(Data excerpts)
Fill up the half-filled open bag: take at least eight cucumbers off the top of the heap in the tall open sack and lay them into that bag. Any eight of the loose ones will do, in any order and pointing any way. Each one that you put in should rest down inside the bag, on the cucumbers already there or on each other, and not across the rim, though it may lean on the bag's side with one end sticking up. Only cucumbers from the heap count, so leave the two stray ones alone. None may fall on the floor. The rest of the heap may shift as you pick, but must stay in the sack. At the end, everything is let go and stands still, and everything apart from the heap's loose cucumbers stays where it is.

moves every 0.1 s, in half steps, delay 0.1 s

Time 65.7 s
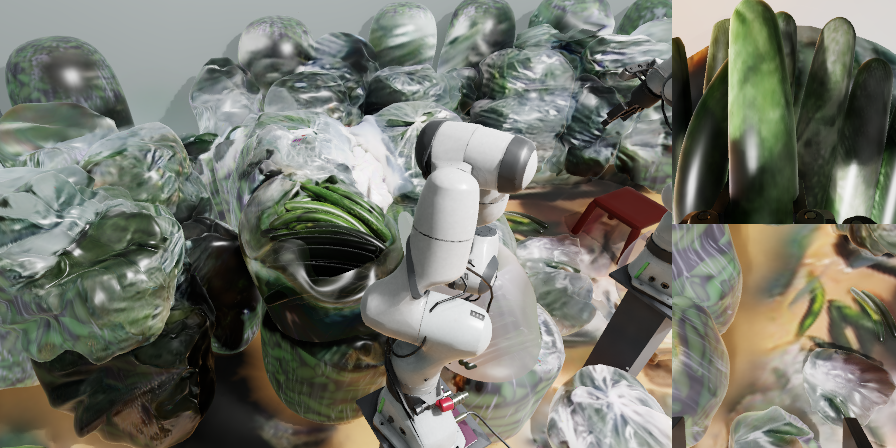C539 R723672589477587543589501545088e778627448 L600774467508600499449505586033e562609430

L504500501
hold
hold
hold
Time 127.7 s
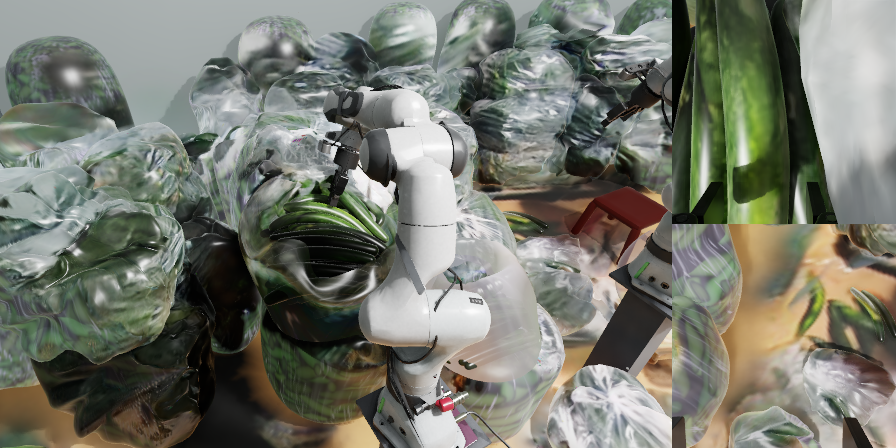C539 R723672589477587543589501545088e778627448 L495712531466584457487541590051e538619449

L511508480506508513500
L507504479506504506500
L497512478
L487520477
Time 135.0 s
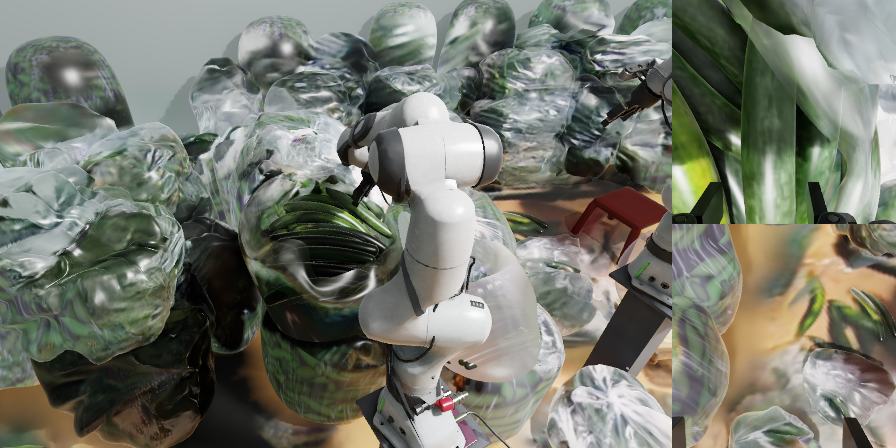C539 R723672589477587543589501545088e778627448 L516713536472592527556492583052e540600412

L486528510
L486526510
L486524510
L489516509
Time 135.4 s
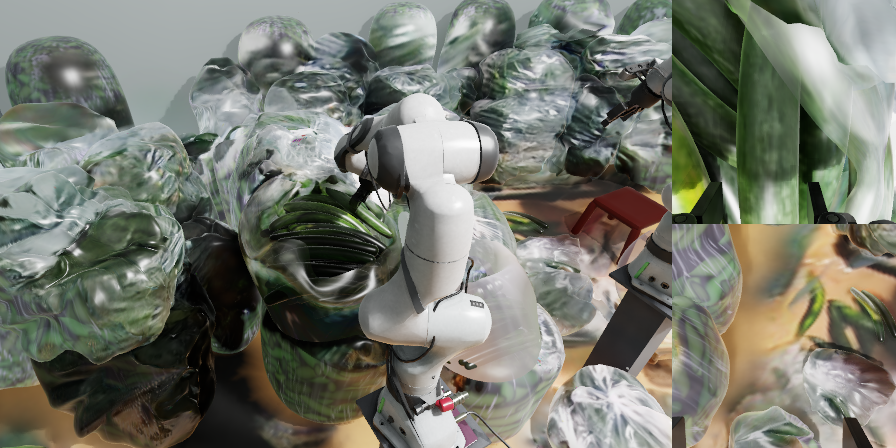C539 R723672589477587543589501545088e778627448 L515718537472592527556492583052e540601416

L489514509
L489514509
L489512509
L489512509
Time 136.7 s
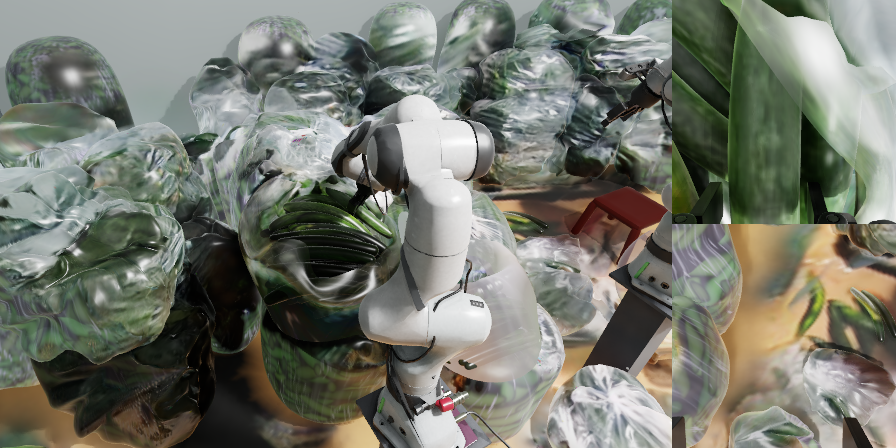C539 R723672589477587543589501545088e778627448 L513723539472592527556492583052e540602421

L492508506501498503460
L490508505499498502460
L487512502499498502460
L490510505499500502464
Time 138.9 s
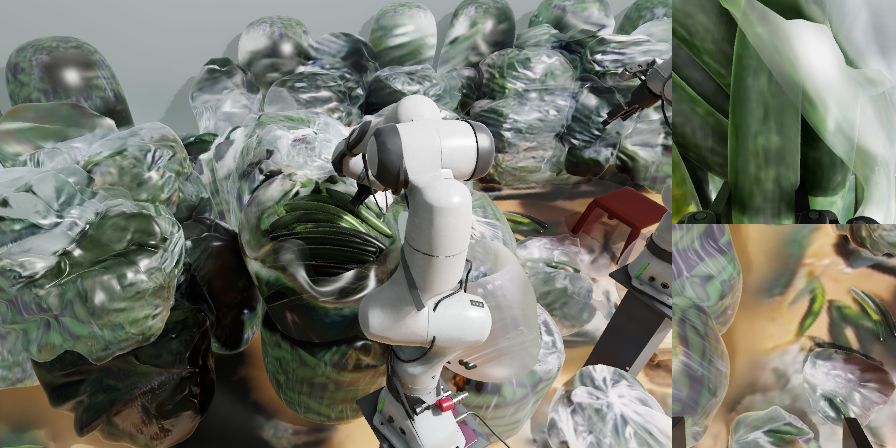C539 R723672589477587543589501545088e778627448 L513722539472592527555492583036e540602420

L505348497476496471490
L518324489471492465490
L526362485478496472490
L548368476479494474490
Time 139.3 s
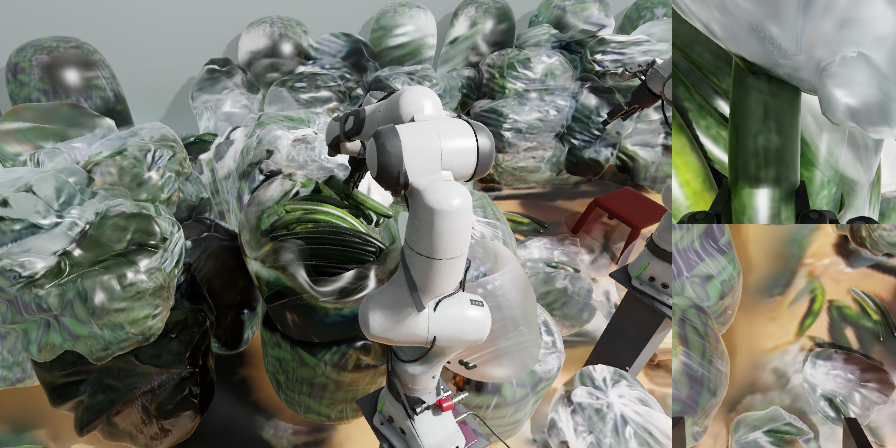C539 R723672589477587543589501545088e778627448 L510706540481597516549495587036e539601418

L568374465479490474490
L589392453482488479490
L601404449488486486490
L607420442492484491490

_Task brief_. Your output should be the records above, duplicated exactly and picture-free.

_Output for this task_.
Fill up the half-filled open bag: take at least eight cucumbers off the top of the heap in the tall open sack and lay them into that bag. Any eight of the loose ones will do, in any order and pointing any way. Each one that you put in should rest down inside the bag, on the cucumbers already there or on each other, and not across the rim, though it may lean on the bag's side with one end sticking up. Only cucumbers from the heap count, so leave the two stray ones alone. None may fall on the floor. The rest of the heap may shift as you pick, but must stay in the sack. At the end, everything is let go and stands still, and everything apart from the heap's loose cucumbers stays where it is.

moves every 0.1 s, in half steps, delay 0.1 s

Time 65.7 s
C539 R723672589477587543589501545088e778627448 L600774467508600499449505586033e562609430

L504500501
hold
hold
hold
Time 127.7 s
C539 R723672589477587543589501545088e778627448 L495712531466584457487541590051e538619449

L511508480506508513500
L507504479506504506500
L497512478
L487520477
Time 135.0 s
C539 R723672589477587543589501545088e778627448 L516713536472592527556492583052e540600412

L486528510
L486526510
L486524510
L489516509
Time 135.4 s
C539 R723672589477587543589501545088e778627448 L515718537472592527556492583052e540601416

L489514509
L489514509
L489512509
L489512509
Time 136.7 s
C539 R723672589477587543589501545088e778627448 L513723539472592527556492583052e540602421

L492508506501498503460
L490508505499498502460
L487512502499498502460
L490510505499500502464
Time 138.9 s
C539 R723672589477587543589501545088e778627448 L513722539472592527555492583036e540602420

L505348497476496471490
L518324489471492465490
L526362485478496472490
L548368476479494474490
Time 139.3 s
C539 R723672589477587543589501545088e778627448 L510706540481597516549495587036e539601418

L568374465479490474490
L589392453482488479490
L601404449488486486490
L607420442492484491490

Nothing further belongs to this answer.